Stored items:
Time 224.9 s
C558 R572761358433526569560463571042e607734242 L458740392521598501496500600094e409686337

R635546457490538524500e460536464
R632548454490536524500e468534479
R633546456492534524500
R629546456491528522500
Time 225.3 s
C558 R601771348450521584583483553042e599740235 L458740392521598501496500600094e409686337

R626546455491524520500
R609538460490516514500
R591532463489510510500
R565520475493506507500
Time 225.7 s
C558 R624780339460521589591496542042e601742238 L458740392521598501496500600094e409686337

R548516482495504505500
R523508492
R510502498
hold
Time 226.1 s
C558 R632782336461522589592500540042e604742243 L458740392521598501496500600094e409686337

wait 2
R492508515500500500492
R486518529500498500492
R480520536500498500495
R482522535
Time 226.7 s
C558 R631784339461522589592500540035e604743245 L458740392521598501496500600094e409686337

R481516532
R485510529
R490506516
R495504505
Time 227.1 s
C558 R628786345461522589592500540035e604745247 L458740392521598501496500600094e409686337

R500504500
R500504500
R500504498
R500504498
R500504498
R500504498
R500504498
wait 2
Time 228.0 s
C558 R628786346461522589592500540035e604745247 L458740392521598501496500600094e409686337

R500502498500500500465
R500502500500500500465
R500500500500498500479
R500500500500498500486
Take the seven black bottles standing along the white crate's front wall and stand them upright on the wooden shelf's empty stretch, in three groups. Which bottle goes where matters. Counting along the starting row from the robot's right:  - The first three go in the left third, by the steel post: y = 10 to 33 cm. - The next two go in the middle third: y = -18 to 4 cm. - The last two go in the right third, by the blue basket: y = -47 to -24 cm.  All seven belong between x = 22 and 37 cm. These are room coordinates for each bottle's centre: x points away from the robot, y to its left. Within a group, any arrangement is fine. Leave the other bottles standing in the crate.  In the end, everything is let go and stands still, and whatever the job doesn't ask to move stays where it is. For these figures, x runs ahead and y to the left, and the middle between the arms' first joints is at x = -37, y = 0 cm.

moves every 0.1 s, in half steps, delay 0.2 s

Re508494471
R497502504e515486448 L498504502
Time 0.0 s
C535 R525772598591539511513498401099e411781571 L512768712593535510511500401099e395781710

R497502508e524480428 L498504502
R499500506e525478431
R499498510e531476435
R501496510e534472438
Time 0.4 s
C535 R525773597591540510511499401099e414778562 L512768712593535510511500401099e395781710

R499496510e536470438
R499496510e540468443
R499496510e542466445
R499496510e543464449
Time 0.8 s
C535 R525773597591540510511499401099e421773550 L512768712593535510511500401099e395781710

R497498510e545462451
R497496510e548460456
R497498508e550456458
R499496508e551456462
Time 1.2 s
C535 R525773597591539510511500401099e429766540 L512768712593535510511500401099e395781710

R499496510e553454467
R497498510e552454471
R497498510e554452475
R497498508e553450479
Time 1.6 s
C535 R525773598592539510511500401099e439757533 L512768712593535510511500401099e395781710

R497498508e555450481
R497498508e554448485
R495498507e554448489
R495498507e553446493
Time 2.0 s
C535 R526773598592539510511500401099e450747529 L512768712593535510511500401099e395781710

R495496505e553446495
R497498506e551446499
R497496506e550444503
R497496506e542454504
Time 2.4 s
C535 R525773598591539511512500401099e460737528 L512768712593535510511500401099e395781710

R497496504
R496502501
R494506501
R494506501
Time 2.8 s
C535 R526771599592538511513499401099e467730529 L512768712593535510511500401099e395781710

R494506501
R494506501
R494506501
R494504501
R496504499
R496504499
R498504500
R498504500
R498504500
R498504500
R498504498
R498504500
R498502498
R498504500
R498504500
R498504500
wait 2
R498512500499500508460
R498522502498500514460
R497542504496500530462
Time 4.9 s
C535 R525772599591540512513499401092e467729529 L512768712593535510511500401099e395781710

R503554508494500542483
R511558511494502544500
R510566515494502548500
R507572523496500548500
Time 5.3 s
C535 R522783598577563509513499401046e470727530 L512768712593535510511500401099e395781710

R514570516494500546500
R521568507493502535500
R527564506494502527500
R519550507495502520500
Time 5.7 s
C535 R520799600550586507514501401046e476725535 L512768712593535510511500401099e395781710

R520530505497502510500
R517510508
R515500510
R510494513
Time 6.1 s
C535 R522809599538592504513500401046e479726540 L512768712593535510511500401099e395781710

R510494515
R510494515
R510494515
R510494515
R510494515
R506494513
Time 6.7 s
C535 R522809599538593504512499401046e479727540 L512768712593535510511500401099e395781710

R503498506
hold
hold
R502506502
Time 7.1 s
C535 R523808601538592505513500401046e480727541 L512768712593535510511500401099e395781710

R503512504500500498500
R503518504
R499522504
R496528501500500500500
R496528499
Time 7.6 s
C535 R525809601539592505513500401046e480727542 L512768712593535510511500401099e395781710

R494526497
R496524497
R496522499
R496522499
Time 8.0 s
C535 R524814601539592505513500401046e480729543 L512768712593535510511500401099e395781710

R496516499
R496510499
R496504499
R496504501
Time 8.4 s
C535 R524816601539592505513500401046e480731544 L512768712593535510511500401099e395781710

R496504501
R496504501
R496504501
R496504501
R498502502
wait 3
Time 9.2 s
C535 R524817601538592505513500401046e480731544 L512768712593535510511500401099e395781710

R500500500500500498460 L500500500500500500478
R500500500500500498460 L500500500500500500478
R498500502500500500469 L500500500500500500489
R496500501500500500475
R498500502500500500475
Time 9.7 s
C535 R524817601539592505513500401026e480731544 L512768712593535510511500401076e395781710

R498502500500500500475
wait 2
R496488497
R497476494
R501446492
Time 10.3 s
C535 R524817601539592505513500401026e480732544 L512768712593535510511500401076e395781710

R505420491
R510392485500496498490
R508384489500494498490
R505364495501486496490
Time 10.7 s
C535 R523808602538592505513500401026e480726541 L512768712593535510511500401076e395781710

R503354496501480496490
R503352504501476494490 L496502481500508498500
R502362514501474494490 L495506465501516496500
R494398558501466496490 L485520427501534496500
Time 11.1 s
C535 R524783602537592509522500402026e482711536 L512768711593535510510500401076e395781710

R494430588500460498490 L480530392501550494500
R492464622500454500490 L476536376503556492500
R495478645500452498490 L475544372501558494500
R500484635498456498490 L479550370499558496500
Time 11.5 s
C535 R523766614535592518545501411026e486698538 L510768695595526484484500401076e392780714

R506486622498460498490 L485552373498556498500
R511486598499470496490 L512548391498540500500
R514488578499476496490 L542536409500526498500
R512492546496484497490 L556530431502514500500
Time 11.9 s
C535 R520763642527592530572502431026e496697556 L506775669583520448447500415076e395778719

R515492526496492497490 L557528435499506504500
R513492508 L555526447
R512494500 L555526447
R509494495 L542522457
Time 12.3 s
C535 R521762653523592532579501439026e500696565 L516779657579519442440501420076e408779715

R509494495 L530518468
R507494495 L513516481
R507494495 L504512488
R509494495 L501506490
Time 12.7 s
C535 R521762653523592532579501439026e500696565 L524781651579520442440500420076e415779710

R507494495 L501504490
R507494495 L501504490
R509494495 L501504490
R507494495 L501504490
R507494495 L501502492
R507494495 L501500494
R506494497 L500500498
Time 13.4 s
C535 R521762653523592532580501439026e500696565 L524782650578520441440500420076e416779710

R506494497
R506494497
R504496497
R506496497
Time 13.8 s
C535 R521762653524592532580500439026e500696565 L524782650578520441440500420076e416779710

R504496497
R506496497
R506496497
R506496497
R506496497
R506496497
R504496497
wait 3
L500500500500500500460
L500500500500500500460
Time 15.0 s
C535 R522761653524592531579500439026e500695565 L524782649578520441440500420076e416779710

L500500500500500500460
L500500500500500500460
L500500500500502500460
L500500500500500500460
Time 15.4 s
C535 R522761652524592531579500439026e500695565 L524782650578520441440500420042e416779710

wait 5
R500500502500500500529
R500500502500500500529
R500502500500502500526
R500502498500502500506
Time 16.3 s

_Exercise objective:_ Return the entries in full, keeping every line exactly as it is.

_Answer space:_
Time 224.9 s
C558 R572761358433526569560463571042e607734242 L458740392521598501496500600094e409686337

R635546457490538524500e460536464
R632548454490536524500e468534479
R633546456492534524500
R629546456491528522500
Time 225.3 s
C558 R601771348450521584583483553042e599740235 L458740392521598501496500600094e409686337

R626546455491524520500
R609538460490516514500
R591532463489510510500
R565520475493506507500
Time 225.7 s
C558 R624780339460521589591496542042e601742238 L458740392521598501496500600094e409686337

R548516482495504505500
R523508492
R510502498
hold
Time 226.1 s
C558 R632782336461522589592500540042e604742243 L458740392521598501496500600094e409686337

wait 2
R492508515500500500492
R486518529500498500492
R480520536500498500495
R482522535
Time 226.7 s
C558 R631784339461522589592500540035e604743245 L458740392521598501496500600094e409686337

R481516532
R485510529
R490506516
R495504505
Time 227.1 s
C558 R628786345461522589592500540035e604745247 L458740392521598501496500600094e409686337

R500504500
R500504500
R500504498
R500504498
R500504498
R500504498
R500504498
wait 2
Time 228.0 s
C558 R628786346461522589592500540035e604745247 L458740392521598501496500600094e409686337

R500502498500500500465
R500502500500500500465
R500500500500498500479
R500500500500498500486
Take the seven black bottles standing along the white crate's front wall and stand them upright on the wooden shelf's empty stretch, in three groups. Which bottle goes where matters. Counting along the starting row from the robot's right:  - The first three go in the left third, by the steel post: y = 10 to 33 cm. - The next two go in the middle third: y = -18 to 4 cm. - The last two go in the right third, by the blue basket: y = -47 to -24 cm.  All seven belong between x = 22 and 37 cm. These are room coordinates for each bottle's centre: x points away from the robot, y to its left. Within a group, any arrangement is fine. Leave the other bottles standing in the crate.  In the end, everything is let go and stands still, and whatever the job doesn't ask to move stays where it is. For these figures, x runs ahead and y to the left, and the middle between the arms' first joints is at x = -37, y = 0 cm.

moves every 0.1 s, in half steps, delay 0.2 s

Re508494471
R497502504e515486448 L498504502
Time 0.0 s
C535 R525772598591539511513498401099e411781571 L512768712593535510511500401099e395781710

R497502508e524480428 L498504502
R499500506e525478431
R499498510e531476435
R501496510e534472438
Time 0.4 s
C535 R525773597591540510511499401099e414778562 L512768712593535510511500401099e395781710

R499496510e536470438
R499496510e540468443
R499496510e542466445
R499496510e543464449
Time 0.8 s
C535 R525773597591540510511499401099e421773550 L512768712593535510511500401099e395781710

R497498510e545462451
R497496510e548460456
R497498508e550456458
R499496508e551456462
Time 1.2 s
C535 R525773597591539510511500401099e429766540 L512768712593535510511500401099e395781710

R499496510e553454467
R497498510e552454471
R497498510e554452475
R497498508e553450479
Time 1.6 s
C535 R525773598592539510511500401099e439757533 L512768712593535510511500401099e395781710

R497498508e555450481
R497498508e554448485
R495498507e554448489
R495498507e553446493
Time 2.0 s
C535 R526773598592539510511500401099e450747529 L512768712593535510511500401099e395781710

R495496505e553446495
R497498506e551446499
R497496506e550444503
R497496506e542454504
Time 2.4 s
C535 R525773598591539511512500401099e460737528 L512768712593535510511500401099e395781710

R497496504
R496502501
R494506501
R494506501
Time 2.8 s
C535 R526771599592538511513499401099e467730529 L512768712593535510511500401099e395781710

R494506501
R494506501
R494506501
R494504501
R496504499
R496504499
R498504500
R498504500
R498504500
R498504500
R498504498
R498504500
R498502498
R498504500
R498504500
R498504500
wait 2
R498512500499500508460
R498522502498500514460
R497542504496500530462
Time 4.9 s
C535 R525772599591540512513499401092e467729529 L512768712593535510511500401099e395781710

R503554508494500542483
R511558511494502544500
R510566515494502548500
R507572523496500548500
Time 5.3 s
C535 R522783598577563509513499401046e470727530 L512768712593535510511500401099e395781710

R514570516494500546500
R521568507493502535500
R527564506494502527500
R519550507495502520500
Time 5.7 s
C535 R520799600550586507514501401046e476725535 L512768712593535510511500401099e395781710

R520530505497502510500
R517510508
R515500510
R510494513
Time 6.1 s
C535 R522809599538592504513500401046e479726540 L512768712593535510511500401099e395781710

R510494515
R510494515
R510494515
R510494515
R510494515
R506494513
Time 6.7 s
C535 R522809599538593504512499401046e479727540 L512768712593535510511500401099e395781710

R503498506
hold
hold
R502506502
Time 7.1 s
C535 R523808601538592505513500401046e480727541 L512768712593535510511500401099e395781710

R503512504500500498500
R503518504
R499522504
R496528501500500500500
R496528499
Time 7.6 s
C535 R525809601539592505513500401046e480727542 L512768712593535510511500401099e395781710

R494526497
R496524497
R496522499
R496522499
Time 8.0 s
C535 R524814601539592505513500401046e480729543 L512768712593535510511500401099e395781710

R496516499
R496510499
R496504499
R496504501
Time 8.4 s
C535 R524816601539592505513500401046e480731544 L512768712593535510511500401099e395781710

R496504501
R496504501
R496504501
R496504501
R498502502
wait 3
Time 9.2 s
C535 R524817601538592505513500401046e480731544 L512768712593535510511500401099e395781710

R500500500500500498460 L500500500500500500478
R500500500500500498460 L500500500500500500478
R498500502500500500469 L500500500500500500489
R496500501500500500475
R498500502500500500475
Time 9.7 s
C535 R524817601539592505513500401026e480731544 L512768712593535510511500401076e395781710

R498502500500500500475
wait 2
R496488497
R497476494
R501446492
Time 10.3 s
C535 R524817601539592505513500401026e480732544 L512768712593535510511500401076e395781710

R505420491
R510392485500496498490
R508384489500494498490
R505364495501486496490
Time 10.7 s
C535 R523808602538592505513500401026e480726541 L512768712593535510511500401076e395781710

R503354496501480496490
R503352504501476494490 L496502481500508498500
R502362514501474494490 L495506465501516496500
R494398558501466496490 L485520427501534496500
Time 11.1 s
C535 R524783602537592509522500402026e482711536 L512768711593535510510500401076e395781710

R494430588500460498490 L480530392501550494500
R492464622500454500490 L476536376503556492500
R495478645500452498490 L475544372501558494500
R500484635498456498490 L479550370499558496500
Time 11.5 s
C535 R523766614535592518545501411026e486698538 L510768695595526484484500401076e392780714

R506486622498460498490 L485552373498556498500
R511486598499470496490 L512548391498540500500
R514488578499476496490 L542536409500526498500
R512492546496484497490 L556530431502514500500
Time 11.9 s
C535 R520763642527592530572502431026e496697556 L506775669583520448447500415076e395778719

R515492526496492497490 L557528435499506504500
R513492508 L555526447
R512494500 L555526447
R509494495 L542522457
Time 12.3 s
C535 R521762653523592532579501439026e500696565 L516779657579519442440501420076e408779715

R509494495 L530518468
R507494495 L513516481
R507494495 L504512488
R509494495 L501506490
Time 12.7 s
C535 R521762653523592532579501439026e500696565 L524781651579520442440500420076e415779710

R507494495 L501504490
R507494495 L501504490
R509494495 L501504490
R507494495 L501504490
R507494495 L501502492
R507494495 L501500494
R506494497 L500500498
Time 13.4 s
C535 R521762653523592532580501439026e500696565 L524782650578520441440500420076e416779710

R506494497
R506494497
R504496497
R506496497
Time 13.8 s
C535 R521762653524592532580500439026e500696565 L524782650578520441440500420076e416779710

R504496497
R506496497
R506496497
R506496497
R506496497
R506496497
R504496497
wait 3
L500500500500500500460
L500500500500500500460
Time 15.0 s
C535 R522761653524592531579500439026e500695565 L524782649578520441440500420076e416779710

L500500500500500500460
L500500500500500500460
L500500500500502500460
L500500500500500500460
Time 15.4 s
C535 R522761652524592531579500439026e500695565 L524782650578520441440500420042e416779710

wait 5
R500500502500500500529
R500500502500500500529
R500502500500502500526
R500502498500502500506
Time 16.3 s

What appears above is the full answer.